The Kerslake Commission (2023). The Kerslake Commission 2023: Turning the Tide on Rising Homelessness and Rough Sleeping'. Av
Walker, R. & Chase, E. (2013). Separating the sheep from the goats: Tackling poverty in Britain over four centuries. In Gubrium, E., Pelissery, S. and Lodemel, I. (eds) The Shame of It: Global Perspectives on Anti-Poverty Policies. Bristol: Policy Press, pp 133–56.
Noughty politics
Kayleigh Laughlin, MSc student at The Open University, unravels the impact of crime statistics on millennials.
'The most reliable crime statistics – those crimes actually recorded by the police – show that crime in England and Wales has risen by almost 850,000 in the last five years.
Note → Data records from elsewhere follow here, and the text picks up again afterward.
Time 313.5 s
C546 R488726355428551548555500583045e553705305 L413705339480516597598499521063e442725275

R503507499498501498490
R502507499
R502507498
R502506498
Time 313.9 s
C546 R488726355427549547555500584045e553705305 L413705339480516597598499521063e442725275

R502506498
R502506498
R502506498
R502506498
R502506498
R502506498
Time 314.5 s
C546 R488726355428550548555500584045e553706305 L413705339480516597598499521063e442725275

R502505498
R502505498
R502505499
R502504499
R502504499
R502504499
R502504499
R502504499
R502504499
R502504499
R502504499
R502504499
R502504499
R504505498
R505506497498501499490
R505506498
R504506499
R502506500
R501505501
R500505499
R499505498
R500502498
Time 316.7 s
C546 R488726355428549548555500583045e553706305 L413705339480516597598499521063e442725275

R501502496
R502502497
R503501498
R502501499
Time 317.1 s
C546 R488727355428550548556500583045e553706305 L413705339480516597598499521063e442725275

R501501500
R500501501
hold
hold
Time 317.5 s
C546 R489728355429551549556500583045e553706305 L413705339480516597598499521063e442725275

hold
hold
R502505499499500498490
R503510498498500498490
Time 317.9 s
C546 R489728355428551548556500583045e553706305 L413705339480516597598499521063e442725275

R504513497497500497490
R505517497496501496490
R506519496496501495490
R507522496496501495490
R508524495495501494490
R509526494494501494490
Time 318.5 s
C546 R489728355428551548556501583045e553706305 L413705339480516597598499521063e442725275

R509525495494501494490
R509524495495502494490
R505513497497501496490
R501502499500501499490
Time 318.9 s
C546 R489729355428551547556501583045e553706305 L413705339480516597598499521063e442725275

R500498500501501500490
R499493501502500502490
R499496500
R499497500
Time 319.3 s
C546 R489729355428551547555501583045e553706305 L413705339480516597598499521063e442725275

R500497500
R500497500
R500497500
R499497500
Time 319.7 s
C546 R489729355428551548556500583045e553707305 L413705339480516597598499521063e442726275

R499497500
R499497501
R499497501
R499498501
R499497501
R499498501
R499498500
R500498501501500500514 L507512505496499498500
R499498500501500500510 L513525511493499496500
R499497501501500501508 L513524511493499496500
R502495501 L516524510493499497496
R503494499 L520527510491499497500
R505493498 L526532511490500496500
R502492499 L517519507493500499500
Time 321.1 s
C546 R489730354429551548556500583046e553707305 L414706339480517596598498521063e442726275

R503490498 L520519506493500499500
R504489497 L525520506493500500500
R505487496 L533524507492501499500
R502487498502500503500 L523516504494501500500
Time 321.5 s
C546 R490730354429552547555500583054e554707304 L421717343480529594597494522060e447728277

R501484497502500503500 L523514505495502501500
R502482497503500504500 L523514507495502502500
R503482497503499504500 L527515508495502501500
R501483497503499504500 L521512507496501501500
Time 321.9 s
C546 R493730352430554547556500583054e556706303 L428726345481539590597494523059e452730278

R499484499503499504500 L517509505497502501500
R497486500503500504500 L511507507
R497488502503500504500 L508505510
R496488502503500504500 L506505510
While burglary and car crime have fallen gun crime has doubled; robbery has gone up by more than half; and most damning of all, violent crime has increased by 83 per cent. Last year it hit the one million mark for the first time ever. That is 3,000 violent crimes every day – and more than a hundred violent crimes every hour.' – Conservative Leader Michael Howard's speech, Middlesborough, 2004
Provocative? Yes. Frightening? Also, yes. True? Not quite. With statistics such as these, would it be any wonder that millennials – coming of age in 2004, and often accused of having a fear of everything – may have developed a chronic fear of crime?
Of course, fear of crime is not exclusive to this generation: each has had its own tailor-made sense of victimhood shaped by the political landscape of the time. But whilst Michael Howard's use of figures is certainly convincing, the reality was that crime was on a downward trajectory, having fallen consistently since 1995.
The British Crime Survey of 2004/05 stated that violent crime had decreased by 11 per cent compared with the previous year and yes, whilst it might be true that the recorded violent crime saw a 7 per cent increase, this figure is not a reliable one. It is widely accepted that the British Crime Survey (now the Crime Survey for England and Wales) is a more reliable representation of violent crime due to the inconsistent and discretionary nature of police recording.
Coupled with the introduction of the National Crime Recording Standards in 2002, how reliable was the 'most reliable' information provided by the leader of the opposition and former Home Secretary? It is of little doubt that such an inflammatory review of the state of crime in Britain helped fuel the fire of Penal Populism synonymous with New Labour, and curated a demand for punitive responses from the British public. This reinforced the belief that if New Labour's rallying cry is to be 'tough on crime', then even Howard must be right.
In a moment of bipartisan alignment, in the same year as Howard's speech, newly appointed Home Secretary David Blunkett played his hand by launching the Prolific and Priority Offenders Strategy and declaring that 'a hard core of just 5,000 offenders commit one million crimes each year' putting local communities in peril.
This new punitiveness painted a picture of hooded youths and binge drinkers occupying spaces where young millennials walk to school and spend their Saturdays. Since then, Millennials have lived in a perpetual cycle of political warfare; the war on terror, the war on drugs, the war on gangs, fuelled by politicians' fetish for big numbers. Arguably, the psychological result has been a generation of over-cautious, suspicious, sceptical, and anxious 30-somethings, apprehensive for the next criminal epidemic.